Today’s action is unfortunate but urgent and necessary. State bureaucratic agencies in Olympia are deleting and altering public documents—posted on government web sites—that are related to the unfolding childcare fraud scandal in this state. This must stop immediately.
“We requested a month of attendance records from 31 licensed in-home providers to determine if they operated within the limits of their authorized capacity. Of the 31 we selected, nine (29 percent) did not respond to our request for records and another nine (29 percent) did not provide records for between two and 15 children for whom they received a subsidy-payment for the selected month,” recalls Choe in the Complaint.

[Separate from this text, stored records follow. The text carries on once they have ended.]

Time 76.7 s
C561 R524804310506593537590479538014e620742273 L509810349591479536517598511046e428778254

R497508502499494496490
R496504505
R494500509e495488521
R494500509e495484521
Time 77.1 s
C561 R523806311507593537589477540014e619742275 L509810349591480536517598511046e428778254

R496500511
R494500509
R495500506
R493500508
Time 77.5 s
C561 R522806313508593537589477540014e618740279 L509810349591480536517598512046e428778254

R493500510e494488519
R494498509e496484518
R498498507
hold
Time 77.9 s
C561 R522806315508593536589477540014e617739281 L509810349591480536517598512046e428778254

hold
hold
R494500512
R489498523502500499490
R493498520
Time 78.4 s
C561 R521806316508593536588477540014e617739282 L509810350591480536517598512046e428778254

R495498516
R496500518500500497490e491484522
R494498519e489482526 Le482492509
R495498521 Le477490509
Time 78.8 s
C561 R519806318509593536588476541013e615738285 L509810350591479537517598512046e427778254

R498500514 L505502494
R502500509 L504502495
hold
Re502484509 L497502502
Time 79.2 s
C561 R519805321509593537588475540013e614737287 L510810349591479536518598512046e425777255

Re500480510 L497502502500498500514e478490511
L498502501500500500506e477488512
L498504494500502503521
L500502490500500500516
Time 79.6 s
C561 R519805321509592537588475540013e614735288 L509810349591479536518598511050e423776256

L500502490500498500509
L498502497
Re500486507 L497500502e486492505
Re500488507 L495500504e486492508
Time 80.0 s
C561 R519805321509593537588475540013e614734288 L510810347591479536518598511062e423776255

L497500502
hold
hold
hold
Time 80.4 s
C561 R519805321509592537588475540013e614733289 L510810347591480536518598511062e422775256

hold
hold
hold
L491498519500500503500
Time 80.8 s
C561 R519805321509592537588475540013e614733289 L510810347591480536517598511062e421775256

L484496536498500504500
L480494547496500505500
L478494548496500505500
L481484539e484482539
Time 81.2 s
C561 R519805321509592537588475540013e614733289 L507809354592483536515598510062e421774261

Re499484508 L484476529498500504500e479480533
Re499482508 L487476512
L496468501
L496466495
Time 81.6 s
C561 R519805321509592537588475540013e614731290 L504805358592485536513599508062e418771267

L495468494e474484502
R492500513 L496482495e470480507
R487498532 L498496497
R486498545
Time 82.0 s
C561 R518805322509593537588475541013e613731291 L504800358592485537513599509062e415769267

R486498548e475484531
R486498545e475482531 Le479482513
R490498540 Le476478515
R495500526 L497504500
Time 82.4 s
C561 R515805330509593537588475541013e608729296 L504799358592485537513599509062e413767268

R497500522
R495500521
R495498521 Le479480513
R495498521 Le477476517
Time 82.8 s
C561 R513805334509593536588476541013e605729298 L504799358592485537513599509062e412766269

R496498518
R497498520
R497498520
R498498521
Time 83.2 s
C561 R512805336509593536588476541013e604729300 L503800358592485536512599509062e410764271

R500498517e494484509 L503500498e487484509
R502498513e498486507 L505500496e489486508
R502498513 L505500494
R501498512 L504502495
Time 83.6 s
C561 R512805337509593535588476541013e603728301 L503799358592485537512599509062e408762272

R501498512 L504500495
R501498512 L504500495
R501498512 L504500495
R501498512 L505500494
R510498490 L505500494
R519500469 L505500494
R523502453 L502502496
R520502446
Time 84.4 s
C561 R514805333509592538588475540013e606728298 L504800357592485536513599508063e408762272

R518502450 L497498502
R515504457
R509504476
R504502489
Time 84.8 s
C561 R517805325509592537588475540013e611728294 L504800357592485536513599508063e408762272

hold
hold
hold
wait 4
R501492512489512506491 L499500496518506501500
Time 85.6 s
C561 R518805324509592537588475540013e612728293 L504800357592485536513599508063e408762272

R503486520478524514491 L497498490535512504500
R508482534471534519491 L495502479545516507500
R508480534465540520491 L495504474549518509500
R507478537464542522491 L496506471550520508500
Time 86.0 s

“Journalists and ordinary Washingtonians have been using these publicly posted documents to investigate credible allegations of corruption in how state and federal tax dollars are being paid to childcare centers here in Washington,” says WAGOP Chairman Jim Walsh. “State bureaucrats hiding this public information from the people is illegal and unconstitutional. It certainly violates common-sense standards of government transparency and accountability. We need more transparency in Olympia, not less.”
Politically partisan hysterics from WA Attorney General Nick Brown and others are trying to say that the righteous investigation into alleged childcare fraud is somehow discriminatory or harassing of certain individuals; this is false.
“According to AG Brown, asking a recipient of state childcare subsidies whether he or she offers childcare constitutes ‘Showing up on someone’s porch, threatening, or harassing them isn’t an investigation. Neither is filming minors who may be in the home. This is unsafe and potentially dangerous behavior,’” reads the Complaint.
Nonsense.
Those who support these investigations are more interested in the bureaucratic agencies making the allegedly fraudulent grants and direct payments. We want to hold these bureaucrats accountable for how they are spending taxpayers’ money. These same bureaucrats deleting or altering potentially incriminating documents is an outrage. To ensure good government, we demand that the courts stop this outrageous behavior.